Cryptophasa nigricincta

Scientific classification
- Kingdom: Animalia
- Phylum: Arthropoda
- Clade: Pancrustacea
- Class: Insecta
- Order: Lepidoptera
- Family: Xyloryctidae
- Genus: Cryptophasa
- Species: C. nigricincta
- Binomial name: Cryptophasa nigricincta (Turner, 1898)
- Synonyms: Cryptophaga nigricincta Turner, 1898;

= Cryptophasa nigricincta =

- Authority: (Turner, 1898)
- Synonyms: Cryptophaga nigricincta Turner, 1898

Species of moth

Cryptophasa nigricincta is a moth in the family Xyloryctidae. It was described by Alfred Jefferis Turner in 1898. It is found in Australia, where it has been recorded from Queensland.

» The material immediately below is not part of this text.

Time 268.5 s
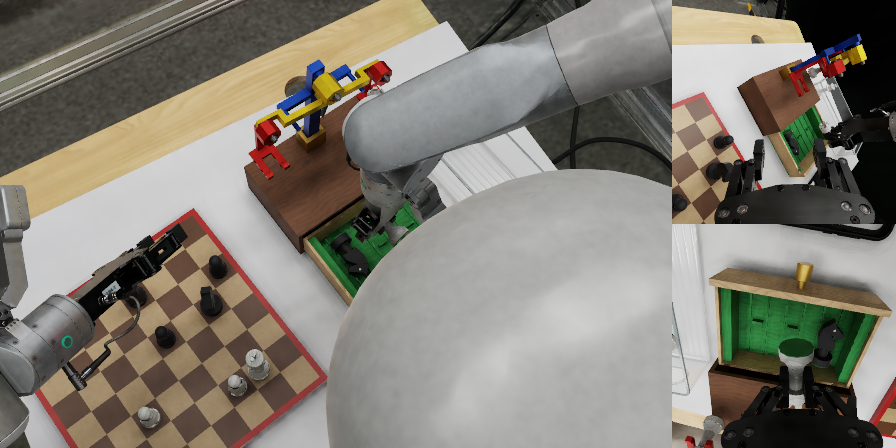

The wingspan is 25–30 mm for males and 40–45 mm for females. The forewings of the males are dark slate-coloured and with a large black dot in the disc at beyond one-third, and two placed transversely in the disc at two-fifths. There is a row of black dots along the hindmargin and the apical one-fourth of the costa. The hindwings are blackish. Females have clear white forewings with a black dot in the disc beyond one-third, and two in the disc at three-fifths placed transversely, the lower rather posterior. There is a series of black dots along the hindmargin and the apical one-third of the costa. The hindwings are white, sometimes irregularly suffused with fuscous and there is a row of black dots along the hindmargin.

The larvae feed on Eucalyptus species. They bore in the stem of their host plant.